The council approved the following items (amounts and CIP numbers where provided): Quail Meadows LLC loan agreement, $800,000 for workforce housing and infrastructure (Resolution R25-48); Kay Herman Development LLC loan agreement, $1,200,000 for two workforce housing projects including units at Vitality Village subject to previously adopted affordability covenants (R25-49); a $100,000 design-phase agreement with BD Construction Inc. for Gerard Park restroom and concessions design (estimated construction cost cited in staff documents: $1,200,000; R25-50); a $33,500 design-phase agreement with BD Construction Inc. for a cemetery maintenance shop addition (R25-51; estimated total project cost discussed at $250,000); a $168,208 contract award to Midlands Contracting d/b/a Johnson Service Company for Sanitary Sewer Rehabilitation 2025 (R25-52); and an agency agreement with the Nebraska Department of Aeronautics to obtain federal funding assistance for construction of an eight-place T-hangar at Columbus Municipal Airport (R25-53).

Routine quotes and purchases approved include a Cisco HyperFlex subscription renewal from Sirius Computer Solutions LLC for $22,196.94; Microsoft Office and Access licenses from CDW Government for $11,466.94; annual fire pump, ladder and hose testing from Danco Emergency Equipment and Firecat Precision Service Testing totaling $16,956.05; test-well drilling and data collection from Downey Drilling Inc. for $29,306.50 (North Wellfield, CIP 25-67); and an emergency backup generator from High Plains Power Systems for $27,700 for well number 16 (CIP 25-58). The council removed from the agenda a $10,352.24 quote for replacement parts for the aquatic center air handling unit after staff identified a less expensive alternative.

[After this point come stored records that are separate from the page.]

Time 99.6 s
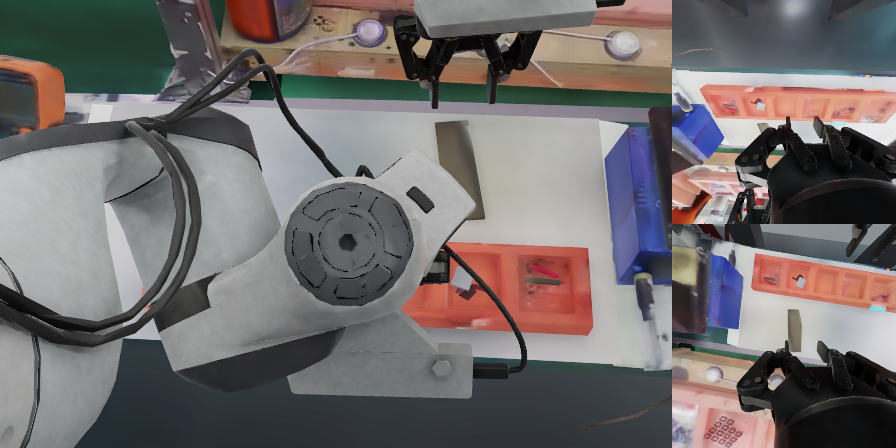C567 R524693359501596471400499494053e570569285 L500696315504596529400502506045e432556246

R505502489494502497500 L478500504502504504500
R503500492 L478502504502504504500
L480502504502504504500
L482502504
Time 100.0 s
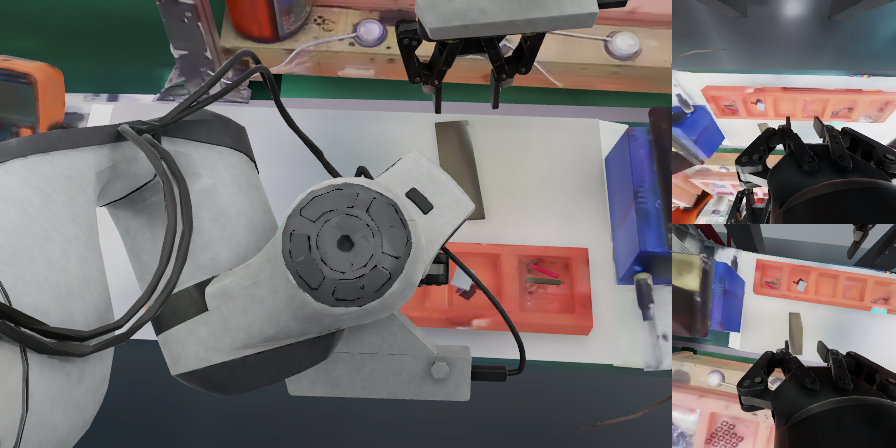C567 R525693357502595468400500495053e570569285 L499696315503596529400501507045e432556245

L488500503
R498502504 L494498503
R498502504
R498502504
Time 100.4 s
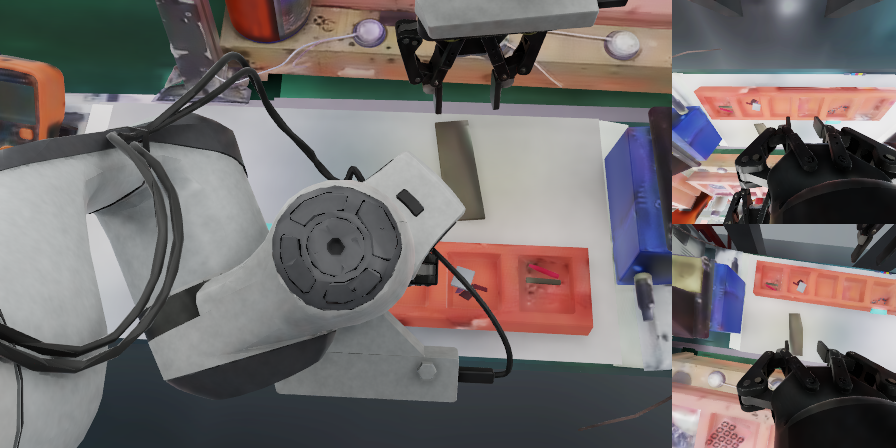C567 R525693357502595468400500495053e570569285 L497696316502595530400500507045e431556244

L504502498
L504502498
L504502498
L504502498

Council discussion was generally brief. A council member asked whether the workforce housing loans include income-based units; staff clarified that one of the Kay Herman projects is within Vitality Village and must meet previously adopted affordability covenants, and that both loan packages are structured as lower-interest (2%) loans to be repaid into the economic development fund. "With interest, these are lower interest than a prime rate," staff said, describing the loans as a revolving fund to be repaid and reused for future projects.

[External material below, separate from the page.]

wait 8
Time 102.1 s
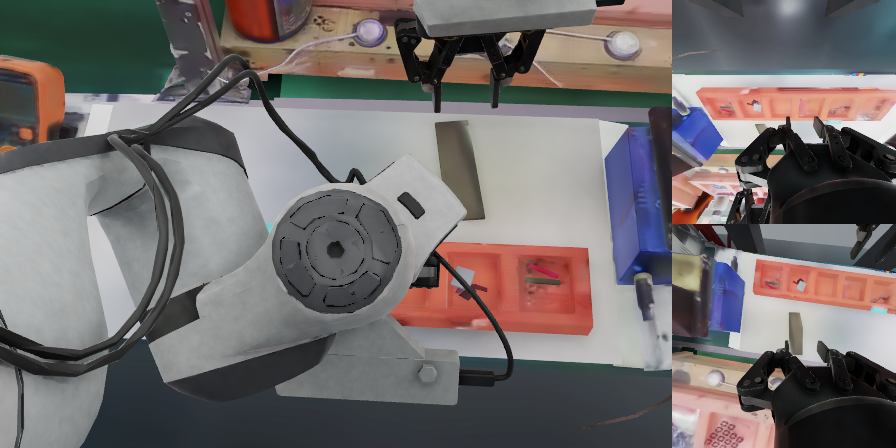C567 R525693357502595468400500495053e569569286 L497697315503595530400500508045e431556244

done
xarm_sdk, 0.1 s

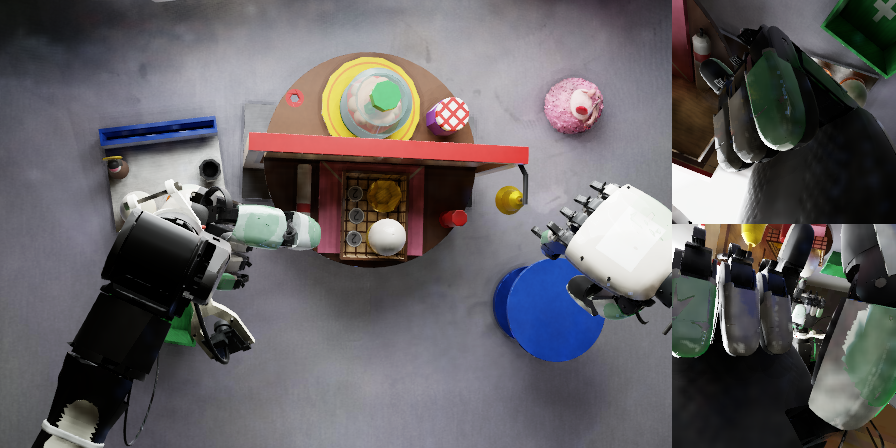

On the Gerard Park project, staff said the design-phase contract is based on a schematic design with an estimated construction cost of $1.2 million and a planned building footprint around 4,500–5,000 square feet. That estimate implies an approximate construction cost of $240 per square foot based on the $1.2 million figure and a 5,000-square-foot footprint.

Council approved a resolution (R25-56) calling a special election for June 10, 2025. Proposition A would ask voters to authorize continuation of the 1% sales and use tax for property tax relief, public safety, capital improvements, annual aquatic facility operating costs and funding the economic development program. Proposition B would permit the city to amend the economic development program’s term and funding provisions, which may be amended only if Proposition A is approved.

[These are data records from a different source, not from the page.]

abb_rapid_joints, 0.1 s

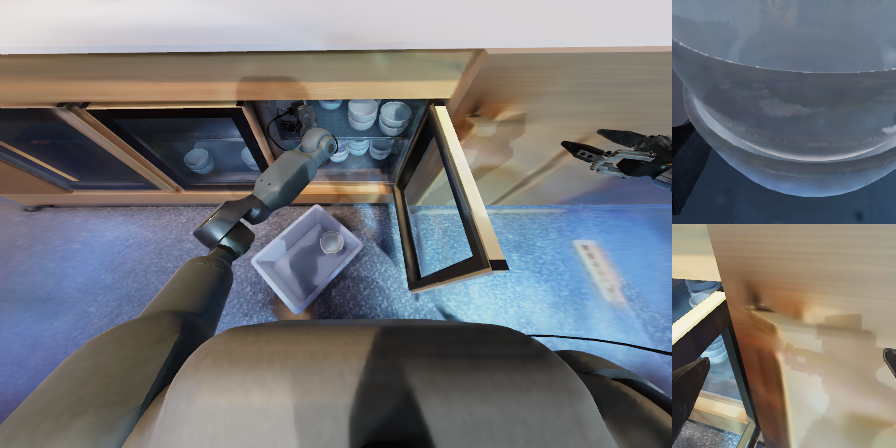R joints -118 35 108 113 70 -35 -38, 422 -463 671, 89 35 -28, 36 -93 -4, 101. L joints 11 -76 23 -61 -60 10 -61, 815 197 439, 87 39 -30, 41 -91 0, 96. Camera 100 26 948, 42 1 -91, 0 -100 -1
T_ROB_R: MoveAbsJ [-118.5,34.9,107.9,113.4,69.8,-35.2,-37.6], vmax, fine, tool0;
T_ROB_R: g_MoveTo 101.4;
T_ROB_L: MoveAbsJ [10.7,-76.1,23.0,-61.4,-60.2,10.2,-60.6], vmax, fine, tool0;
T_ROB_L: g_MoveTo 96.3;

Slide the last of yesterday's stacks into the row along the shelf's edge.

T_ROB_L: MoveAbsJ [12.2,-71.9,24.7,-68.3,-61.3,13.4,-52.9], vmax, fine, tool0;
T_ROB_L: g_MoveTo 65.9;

During council comments Mayor James B. Bulkley announced a series of brown-bag lunch events and town halls on April 10 at the Charlie Lewis Fire Station, the airport and Pawnee Plunge to present information about the 1% sales tax and answer questions. Councilmember Charlie (surname not specified in the transcript) and others noted the city’s role as final approver of economic development recommendations and discussed interest-rate practices at the Citizens Advisory Review Committee.

All listed motions and resolutions carried by voice vote as recorded in the minutes; individual roll-call tallies were not recorded in the meeting text.